So there's a record of the animal's environment, the animal's diet, even aspects of the animal's behavior and reproductive biology, that's all encoded within the structure and composition of tusks and teeth.

NARRATOR: There's also a record of their deaths. Mastodons put down layers of new material in their tusks every two weeks, kind of like the rings on a tree. The thickness of the layers varies with the season: thicker when food is abundant, thinner when it's scarce. Comparing the pattern of thickness in the last layers with the pattern in previous layers reveals the season in which an animal died.
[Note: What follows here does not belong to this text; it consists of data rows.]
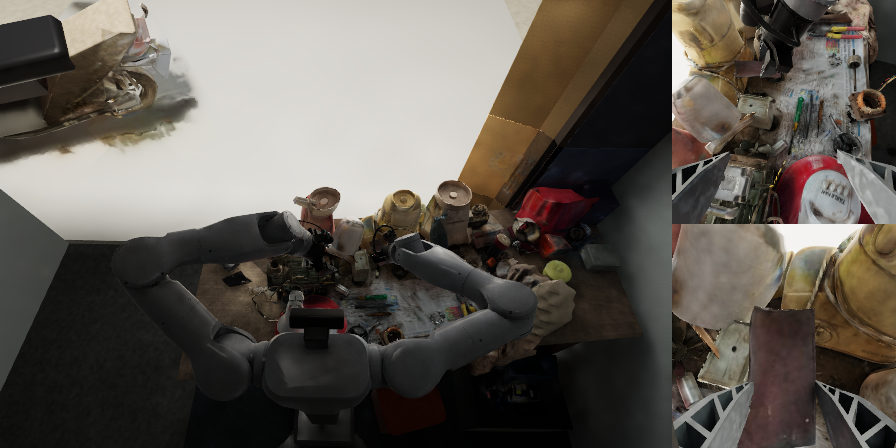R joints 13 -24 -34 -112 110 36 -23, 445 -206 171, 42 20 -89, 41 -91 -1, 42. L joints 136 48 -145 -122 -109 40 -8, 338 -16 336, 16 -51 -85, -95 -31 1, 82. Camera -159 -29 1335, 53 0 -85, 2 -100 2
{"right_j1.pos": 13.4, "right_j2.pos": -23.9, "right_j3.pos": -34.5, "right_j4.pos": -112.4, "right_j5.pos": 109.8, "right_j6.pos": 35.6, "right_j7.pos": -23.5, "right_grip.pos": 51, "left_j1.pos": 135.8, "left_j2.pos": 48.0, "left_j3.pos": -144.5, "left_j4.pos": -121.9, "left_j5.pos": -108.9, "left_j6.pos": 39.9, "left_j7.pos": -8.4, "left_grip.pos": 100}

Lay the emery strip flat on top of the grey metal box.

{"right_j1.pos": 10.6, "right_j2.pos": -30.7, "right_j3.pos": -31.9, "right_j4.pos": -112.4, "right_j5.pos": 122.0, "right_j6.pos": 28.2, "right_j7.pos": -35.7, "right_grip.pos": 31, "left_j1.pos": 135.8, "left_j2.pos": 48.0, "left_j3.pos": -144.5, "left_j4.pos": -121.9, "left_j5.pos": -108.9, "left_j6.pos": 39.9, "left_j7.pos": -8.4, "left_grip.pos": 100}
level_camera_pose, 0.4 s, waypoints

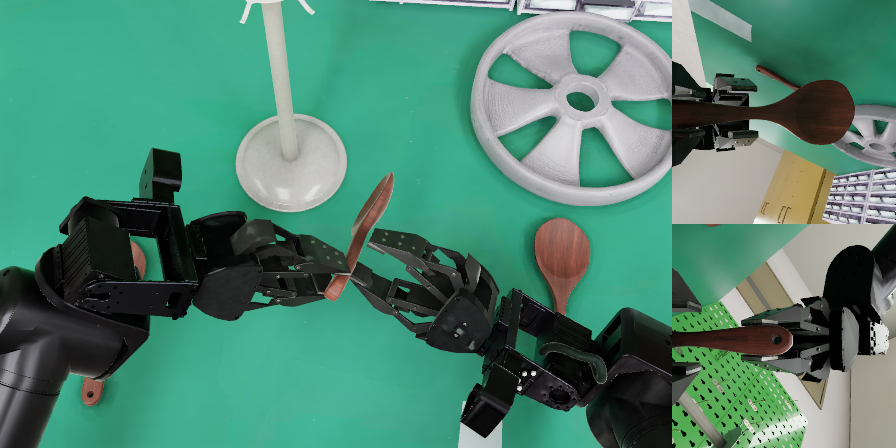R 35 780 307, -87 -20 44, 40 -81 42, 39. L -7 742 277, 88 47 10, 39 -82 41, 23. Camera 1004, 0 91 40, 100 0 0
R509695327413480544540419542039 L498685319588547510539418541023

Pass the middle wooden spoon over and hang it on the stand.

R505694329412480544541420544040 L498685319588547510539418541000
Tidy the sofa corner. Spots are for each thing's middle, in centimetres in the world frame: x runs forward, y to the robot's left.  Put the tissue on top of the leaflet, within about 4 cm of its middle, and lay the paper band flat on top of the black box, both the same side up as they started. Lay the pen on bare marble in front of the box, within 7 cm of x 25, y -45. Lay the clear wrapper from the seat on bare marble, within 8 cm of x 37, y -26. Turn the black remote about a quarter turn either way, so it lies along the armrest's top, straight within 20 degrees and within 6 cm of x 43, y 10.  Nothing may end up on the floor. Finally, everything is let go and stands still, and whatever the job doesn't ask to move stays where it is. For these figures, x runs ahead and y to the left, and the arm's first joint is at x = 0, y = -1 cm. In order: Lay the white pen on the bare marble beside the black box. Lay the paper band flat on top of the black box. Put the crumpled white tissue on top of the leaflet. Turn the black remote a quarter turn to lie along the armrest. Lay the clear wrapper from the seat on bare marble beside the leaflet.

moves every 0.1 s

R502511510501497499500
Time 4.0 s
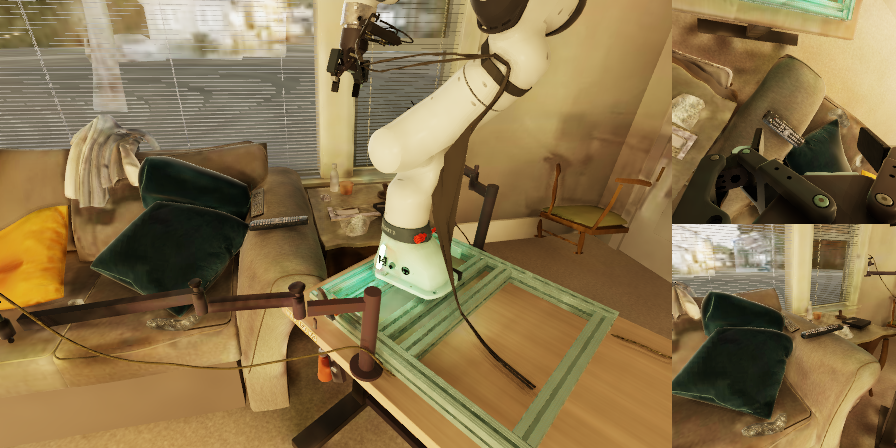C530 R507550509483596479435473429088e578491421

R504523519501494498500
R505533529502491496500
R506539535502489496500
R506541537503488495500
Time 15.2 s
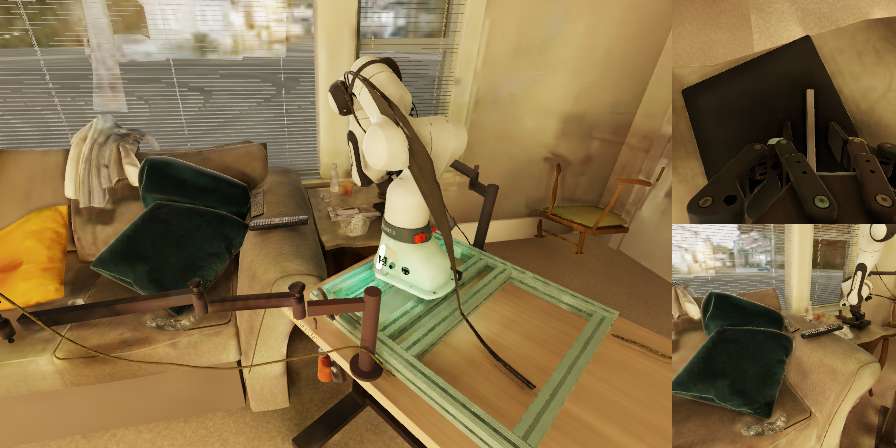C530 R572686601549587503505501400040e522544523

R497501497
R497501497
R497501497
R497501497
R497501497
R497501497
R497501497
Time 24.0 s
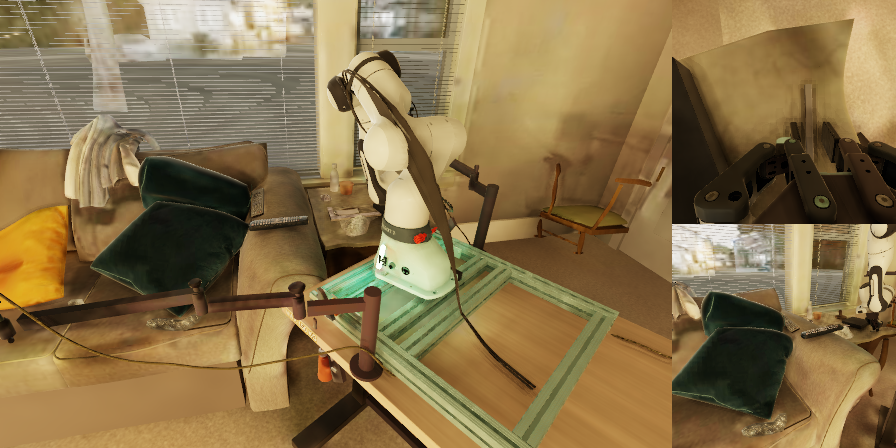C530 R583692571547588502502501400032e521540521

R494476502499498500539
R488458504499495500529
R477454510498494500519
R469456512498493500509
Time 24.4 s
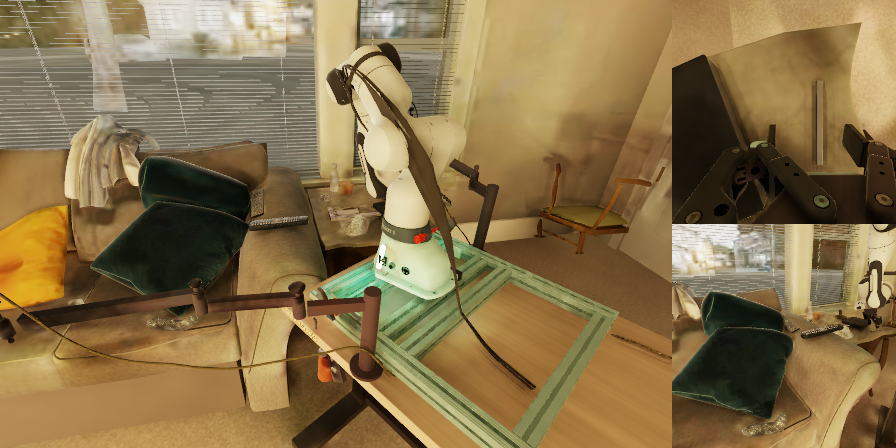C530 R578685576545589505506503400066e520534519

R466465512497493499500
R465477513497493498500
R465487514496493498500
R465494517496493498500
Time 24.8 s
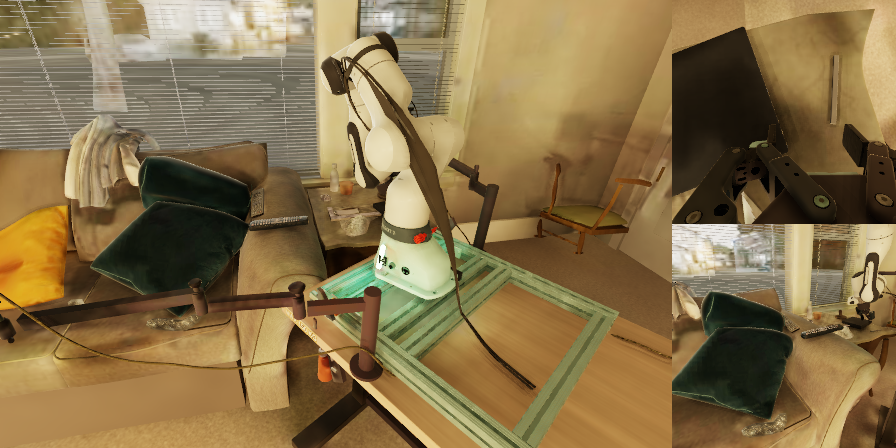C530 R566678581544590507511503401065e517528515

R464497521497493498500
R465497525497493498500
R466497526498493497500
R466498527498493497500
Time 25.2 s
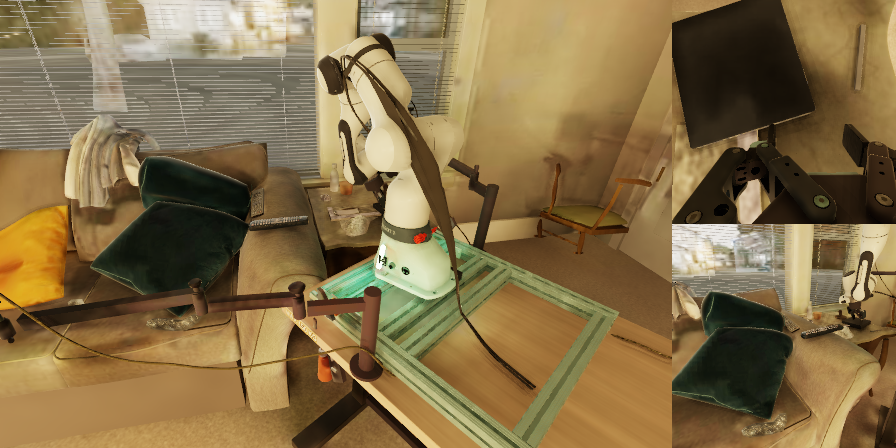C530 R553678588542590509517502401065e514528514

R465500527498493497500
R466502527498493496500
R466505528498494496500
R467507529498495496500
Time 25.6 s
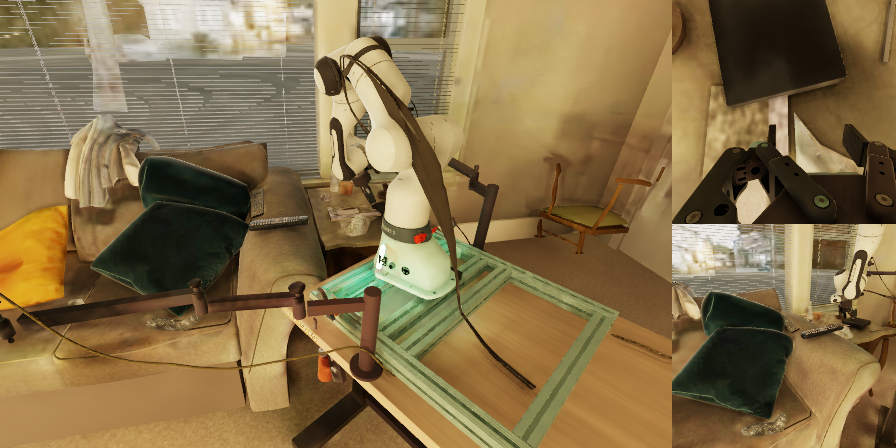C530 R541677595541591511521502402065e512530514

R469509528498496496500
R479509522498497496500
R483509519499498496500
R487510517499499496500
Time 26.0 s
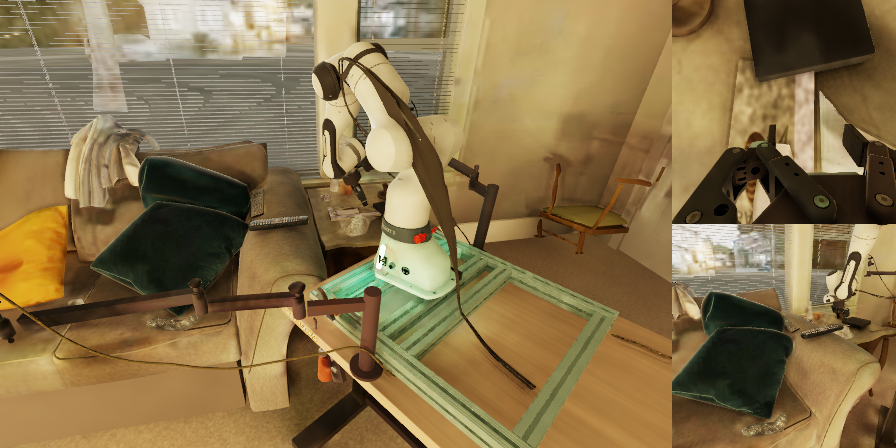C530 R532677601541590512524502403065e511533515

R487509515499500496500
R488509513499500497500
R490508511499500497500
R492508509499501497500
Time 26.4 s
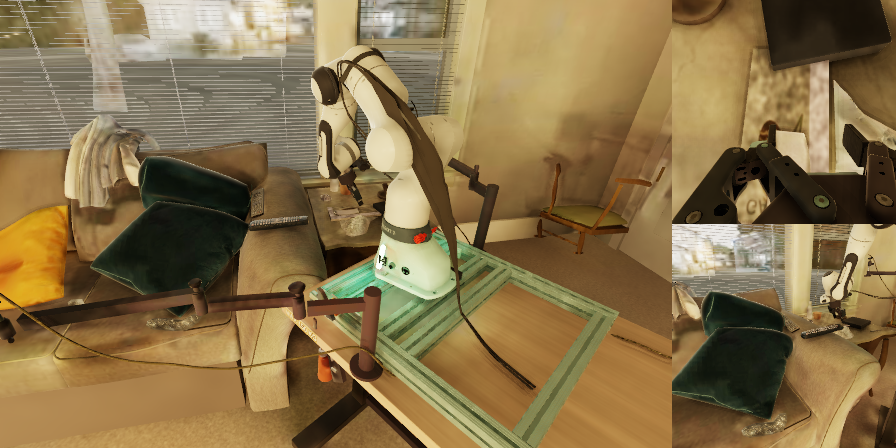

Dan will analyze the small tusks that jut from the chins of mastodons, called mandibular tusks.

First, every specimen is molded and cast. And before he cuts into the fossils, they are scanned in 3D and photographed, to ensure an accurate record of shape and condition.

After cutting a specimen, they examine thin sections of tusks that are highly magnified. They compare the tusks from two different animals, both found in the same landslide at the bottom of the ancient lake.

The arrows indicate faint but distinctive lines on tusks that mark the transition from winter to spring, a record of when sparse forage gave way to abundant new growth.

But in both cases, the layers just after the last winter-spring boundary look highly unusual. To Dan, they seem unexpectedly thin, not what you'd expect for an animal feeding on the abundant food of springtime.

DANIEL FISHER: My guess is that some of these last couple increments are not life as normal for that animal in Snowmass 100,000 years ago, but those could have been the weeks or the month or something that they spent trapped, after the seismic event, sort of, up to their knees in consolidated sediment. That could be why these are as thin as they are.

But that's really remarkable how similar those two ends of life are...never would have expected that.

NARRATOR: When they analyze a third tusk, they find the same result. Spring brought the death of another mastodon.

DANIEL FISHER: There we had three individuals from the same stratigraphic horizon with indistinguishable seasons of death. Now, that was, I, we can't say surprising, but it was still, sort of a shock that, "Ah! Maybe there is something to this!"

NARRATOR: Two streams of evidence, one from the tusks, one from the bones in the debris flows, come together to suggest a chilling end to many of the mastodons at Snowmass, over 100,000 years ago.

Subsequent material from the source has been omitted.